Multiple freeze-thaw cycles reduce CCCP activity. Store CCCP in smaller aliquots. Also, CCCP is light-sensitive. Therefore, CCCP aliquots should be preserved in the dark.

Problem 2

Non-specific background staining of cells.

Potential solution

Non-specific staining is a common problem in the IFM (immune fluorescence microscopy). It can also interfere with the quantification result. There can be multiple problems behind that.

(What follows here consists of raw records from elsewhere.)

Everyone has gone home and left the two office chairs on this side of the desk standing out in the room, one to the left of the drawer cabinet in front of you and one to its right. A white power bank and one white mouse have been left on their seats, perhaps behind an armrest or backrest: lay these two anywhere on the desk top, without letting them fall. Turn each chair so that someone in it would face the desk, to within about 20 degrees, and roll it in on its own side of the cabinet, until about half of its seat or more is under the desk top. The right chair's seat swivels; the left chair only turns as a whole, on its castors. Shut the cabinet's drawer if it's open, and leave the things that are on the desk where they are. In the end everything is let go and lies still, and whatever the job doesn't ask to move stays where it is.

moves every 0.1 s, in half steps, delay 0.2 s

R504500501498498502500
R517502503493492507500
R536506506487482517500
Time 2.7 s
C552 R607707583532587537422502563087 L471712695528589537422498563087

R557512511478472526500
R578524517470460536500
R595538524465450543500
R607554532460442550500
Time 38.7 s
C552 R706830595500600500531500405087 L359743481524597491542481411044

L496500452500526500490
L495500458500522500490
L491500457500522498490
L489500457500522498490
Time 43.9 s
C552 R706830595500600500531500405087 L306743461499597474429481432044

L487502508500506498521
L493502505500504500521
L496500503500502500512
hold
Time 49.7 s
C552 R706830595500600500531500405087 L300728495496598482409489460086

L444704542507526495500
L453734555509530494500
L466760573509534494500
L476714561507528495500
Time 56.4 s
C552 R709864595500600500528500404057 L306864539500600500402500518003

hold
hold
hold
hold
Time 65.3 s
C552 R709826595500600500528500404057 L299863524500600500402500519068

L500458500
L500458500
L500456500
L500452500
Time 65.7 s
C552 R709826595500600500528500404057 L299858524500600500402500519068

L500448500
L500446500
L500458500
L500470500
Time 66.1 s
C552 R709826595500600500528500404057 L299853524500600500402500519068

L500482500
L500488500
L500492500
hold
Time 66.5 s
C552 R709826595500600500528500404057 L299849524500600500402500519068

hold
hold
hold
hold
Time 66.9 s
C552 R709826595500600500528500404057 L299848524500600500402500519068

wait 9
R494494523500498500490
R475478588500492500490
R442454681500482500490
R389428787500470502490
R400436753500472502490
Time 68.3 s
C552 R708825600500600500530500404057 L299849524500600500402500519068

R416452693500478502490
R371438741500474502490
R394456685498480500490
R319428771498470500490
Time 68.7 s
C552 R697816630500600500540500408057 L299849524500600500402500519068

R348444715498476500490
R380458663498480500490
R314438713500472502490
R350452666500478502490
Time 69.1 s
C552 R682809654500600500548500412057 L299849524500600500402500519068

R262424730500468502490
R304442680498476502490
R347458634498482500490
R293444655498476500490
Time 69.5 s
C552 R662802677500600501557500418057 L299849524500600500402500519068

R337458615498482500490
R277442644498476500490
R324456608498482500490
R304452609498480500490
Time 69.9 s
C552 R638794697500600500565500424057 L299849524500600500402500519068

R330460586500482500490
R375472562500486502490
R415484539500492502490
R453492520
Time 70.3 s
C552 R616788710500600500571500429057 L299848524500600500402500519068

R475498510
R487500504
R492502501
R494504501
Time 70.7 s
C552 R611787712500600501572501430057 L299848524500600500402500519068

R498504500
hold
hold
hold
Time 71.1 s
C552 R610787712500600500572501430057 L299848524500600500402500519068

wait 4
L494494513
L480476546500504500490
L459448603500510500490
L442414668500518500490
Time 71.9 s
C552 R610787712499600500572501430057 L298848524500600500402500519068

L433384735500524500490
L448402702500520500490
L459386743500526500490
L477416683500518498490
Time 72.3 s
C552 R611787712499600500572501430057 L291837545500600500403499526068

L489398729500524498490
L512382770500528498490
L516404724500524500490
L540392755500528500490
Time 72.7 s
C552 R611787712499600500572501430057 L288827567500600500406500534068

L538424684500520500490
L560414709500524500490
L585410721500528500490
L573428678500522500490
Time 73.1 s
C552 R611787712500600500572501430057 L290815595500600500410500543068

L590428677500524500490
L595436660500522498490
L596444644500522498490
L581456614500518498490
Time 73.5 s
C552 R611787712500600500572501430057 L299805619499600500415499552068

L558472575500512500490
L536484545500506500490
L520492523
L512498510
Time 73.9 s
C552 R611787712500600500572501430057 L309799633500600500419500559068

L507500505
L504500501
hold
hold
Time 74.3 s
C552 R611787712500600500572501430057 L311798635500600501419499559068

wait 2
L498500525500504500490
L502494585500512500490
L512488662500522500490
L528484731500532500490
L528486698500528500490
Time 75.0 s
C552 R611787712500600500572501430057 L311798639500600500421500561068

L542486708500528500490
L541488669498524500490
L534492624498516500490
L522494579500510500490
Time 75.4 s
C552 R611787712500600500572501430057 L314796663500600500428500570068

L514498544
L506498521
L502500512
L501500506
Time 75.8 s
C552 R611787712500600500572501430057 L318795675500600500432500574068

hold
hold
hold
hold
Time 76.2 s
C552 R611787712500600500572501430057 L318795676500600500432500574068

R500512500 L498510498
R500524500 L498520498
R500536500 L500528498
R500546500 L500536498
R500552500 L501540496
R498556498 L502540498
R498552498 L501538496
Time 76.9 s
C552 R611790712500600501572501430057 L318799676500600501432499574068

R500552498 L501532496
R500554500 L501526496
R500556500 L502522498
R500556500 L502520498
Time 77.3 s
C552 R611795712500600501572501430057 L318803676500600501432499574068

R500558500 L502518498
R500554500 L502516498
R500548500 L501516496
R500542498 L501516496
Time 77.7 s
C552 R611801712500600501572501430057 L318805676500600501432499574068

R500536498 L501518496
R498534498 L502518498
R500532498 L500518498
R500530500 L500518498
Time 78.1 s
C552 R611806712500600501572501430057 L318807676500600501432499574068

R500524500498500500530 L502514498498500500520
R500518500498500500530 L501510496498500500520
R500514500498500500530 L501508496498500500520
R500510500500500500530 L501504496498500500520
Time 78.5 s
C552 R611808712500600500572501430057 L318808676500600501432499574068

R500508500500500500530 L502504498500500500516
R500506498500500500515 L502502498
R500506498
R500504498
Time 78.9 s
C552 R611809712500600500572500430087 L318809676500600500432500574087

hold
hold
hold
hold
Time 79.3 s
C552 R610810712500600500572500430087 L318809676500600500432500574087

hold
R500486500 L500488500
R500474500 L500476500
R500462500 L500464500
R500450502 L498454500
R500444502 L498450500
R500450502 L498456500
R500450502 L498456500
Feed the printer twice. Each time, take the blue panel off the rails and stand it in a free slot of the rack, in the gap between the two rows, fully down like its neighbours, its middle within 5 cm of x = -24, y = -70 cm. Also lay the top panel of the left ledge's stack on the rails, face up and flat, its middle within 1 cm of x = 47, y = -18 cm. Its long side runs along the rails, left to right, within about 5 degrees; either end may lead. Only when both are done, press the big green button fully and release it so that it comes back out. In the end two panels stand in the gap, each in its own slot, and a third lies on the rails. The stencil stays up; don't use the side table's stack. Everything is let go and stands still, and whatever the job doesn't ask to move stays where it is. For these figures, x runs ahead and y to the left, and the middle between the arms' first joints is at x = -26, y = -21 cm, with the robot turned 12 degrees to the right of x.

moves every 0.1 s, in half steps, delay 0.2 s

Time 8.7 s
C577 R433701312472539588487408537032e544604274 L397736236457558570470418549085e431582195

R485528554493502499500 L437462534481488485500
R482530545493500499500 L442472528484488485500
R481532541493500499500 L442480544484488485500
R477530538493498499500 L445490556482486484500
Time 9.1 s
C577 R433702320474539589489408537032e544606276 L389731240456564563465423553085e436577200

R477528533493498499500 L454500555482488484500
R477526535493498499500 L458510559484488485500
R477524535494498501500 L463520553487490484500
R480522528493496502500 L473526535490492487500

• •Antibody binding is non-specific: For every antibody, dilution ratio should be optimized.
• •Increasing the time for blocking also can be helpful to troubleshoot this problem.
• •Contaminations in cells can appear as non-specific background staining. Therefore, if this type of problem is noticed, cells in the culture should be checked for contamination.
• •PBS, Permeabilization buffer, and antibody staining buffer should be checked for contamination before use.

Problem 3

Loss of features during the binarization step of image processing.

Potential solution

• •Test different background subtraction radius, filters, and thresholding methods to optimize image processing for the images.
• •Increase fluorescence signal to detector. If using a confocal microscope, try using a high magnification and numerical aperture objective, increasing the image resolution, the pixel dwell time, averaging, or laser power (but beware of bleaching).

Problem 4

The trained classifier is making errors when applied to image stacks.

Potential solution

• •Continue refining classifier.
• •If many iterations of refining have been done and the classifier keeps getting worse, it might be over-refined, try restarting.
• •Depending on the errors it is making, select either a wider variety or more specific shapes for each label.

Resource availability

Lead contact

Further information about all reagents mentioned in this article should be directed to and will be fulfilled by the lead contact, Sudeshna Nag (sudeshna.nag@mail.utoronto.ca).

Materials availability

This study did not generate any new reagents.

Data and code availability

This study did not generate any new dataset/code.